Daniel Daniel - 27 days ago 9
SQL Question

How do SQL implementations internally store duplicate records?

I'm trying to better understand how SQL works in practice.
Does it store duplicate records as an additional parameter (denoting multiplicity) to a record? Or, do we simply add another duplicate record to the table? Or, some other method? I'm curious as to what most SQL distributions do.

For example, say we had relation R(a, b, c) with integer attributes we could store it internally as follows:

Integer-a Integer-b Integer-c Multiplicity
1 2 3 2


Integer-a Integer-b Integer-c
1 2 3
1 2 3

Answer Source

SQL does not store duplicate records with a multiplicity (and least no database engine that I'm familiar with).

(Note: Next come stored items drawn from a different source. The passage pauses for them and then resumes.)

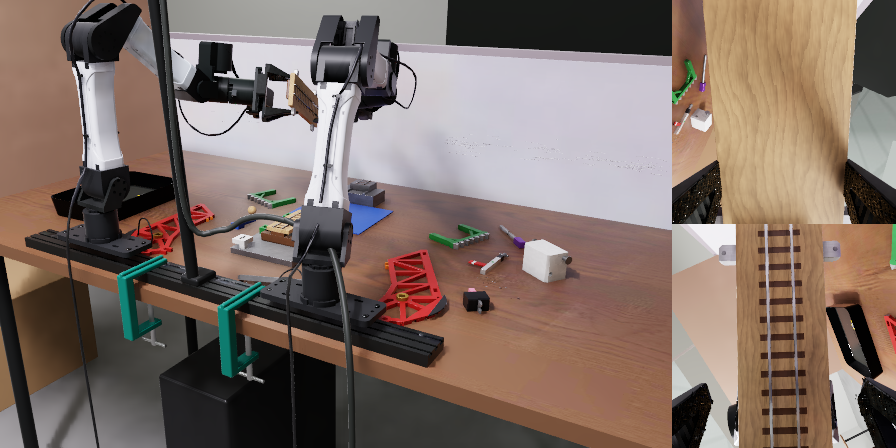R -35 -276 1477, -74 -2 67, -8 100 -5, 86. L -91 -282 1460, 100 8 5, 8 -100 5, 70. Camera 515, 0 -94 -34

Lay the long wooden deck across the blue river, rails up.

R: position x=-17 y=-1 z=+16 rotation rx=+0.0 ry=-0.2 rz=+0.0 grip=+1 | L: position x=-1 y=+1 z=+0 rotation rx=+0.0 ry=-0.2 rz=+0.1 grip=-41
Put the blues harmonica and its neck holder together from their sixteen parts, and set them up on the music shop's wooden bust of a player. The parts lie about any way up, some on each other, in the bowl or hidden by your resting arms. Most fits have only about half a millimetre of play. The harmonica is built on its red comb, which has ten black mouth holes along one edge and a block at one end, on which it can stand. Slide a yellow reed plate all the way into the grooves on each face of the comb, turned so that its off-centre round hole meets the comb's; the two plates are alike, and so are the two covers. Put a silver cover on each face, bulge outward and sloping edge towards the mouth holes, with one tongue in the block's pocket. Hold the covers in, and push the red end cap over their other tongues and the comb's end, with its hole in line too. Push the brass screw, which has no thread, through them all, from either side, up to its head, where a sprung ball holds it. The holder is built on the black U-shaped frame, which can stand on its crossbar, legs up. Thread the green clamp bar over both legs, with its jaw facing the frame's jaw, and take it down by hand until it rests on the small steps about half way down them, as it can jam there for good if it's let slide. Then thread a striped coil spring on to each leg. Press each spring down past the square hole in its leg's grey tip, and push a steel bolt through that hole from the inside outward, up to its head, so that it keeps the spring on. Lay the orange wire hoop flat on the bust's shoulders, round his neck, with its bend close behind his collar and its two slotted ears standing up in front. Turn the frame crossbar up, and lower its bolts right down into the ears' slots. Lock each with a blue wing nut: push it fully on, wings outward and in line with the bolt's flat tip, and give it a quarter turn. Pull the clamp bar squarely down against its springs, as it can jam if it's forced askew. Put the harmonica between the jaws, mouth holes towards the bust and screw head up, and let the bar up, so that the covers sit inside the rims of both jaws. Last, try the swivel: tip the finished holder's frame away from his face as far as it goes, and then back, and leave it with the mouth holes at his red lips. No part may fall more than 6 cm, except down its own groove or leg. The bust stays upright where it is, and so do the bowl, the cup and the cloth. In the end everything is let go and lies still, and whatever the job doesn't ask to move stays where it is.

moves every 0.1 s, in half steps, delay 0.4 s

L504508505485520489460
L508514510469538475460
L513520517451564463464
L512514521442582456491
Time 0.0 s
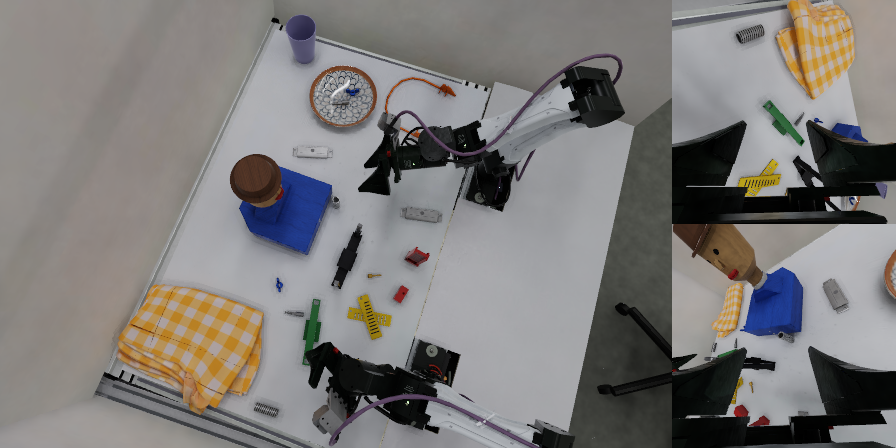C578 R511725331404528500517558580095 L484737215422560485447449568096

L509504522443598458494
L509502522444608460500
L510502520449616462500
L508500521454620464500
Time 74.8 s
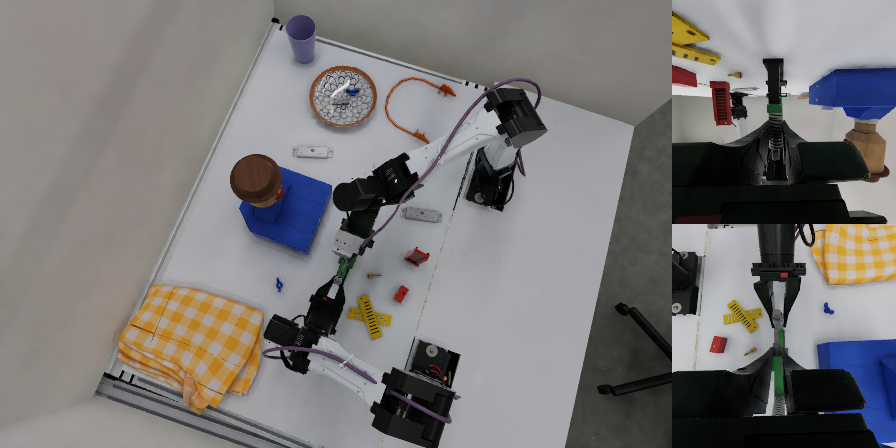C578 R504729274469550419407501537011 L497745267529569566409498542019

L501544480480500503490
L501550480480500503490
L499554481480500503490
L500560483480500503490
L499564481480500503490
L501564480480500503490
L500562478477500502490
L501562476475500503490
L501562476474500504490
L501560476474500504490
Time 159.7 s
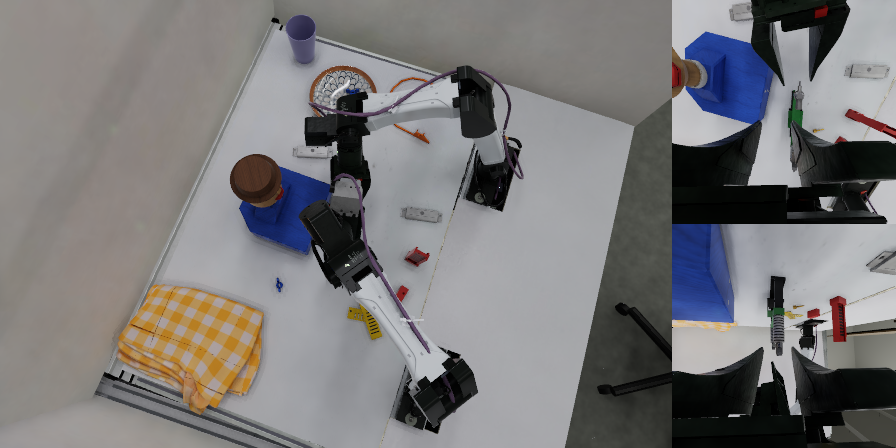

Each record occupies its own space. Typically, a record is stored on a page, along with other records. These are the units of I/O that the database uses.

That said, there are some caveats. For instance, columnar databases store each row independently. There are compression techniques where adjacent values would be stored with a multiplicity factor. This is not exactly what you are suggesting, but it is along the same lines.

If you want to understand how databases work, I would suggest that you choose one and study up on it. MySQL has a pretty simple model (but is complicated by the fact that the storage layer is separate from the processing layer). Postgres and SQL Server also have reasonable documentation on their page layouts and storage engines.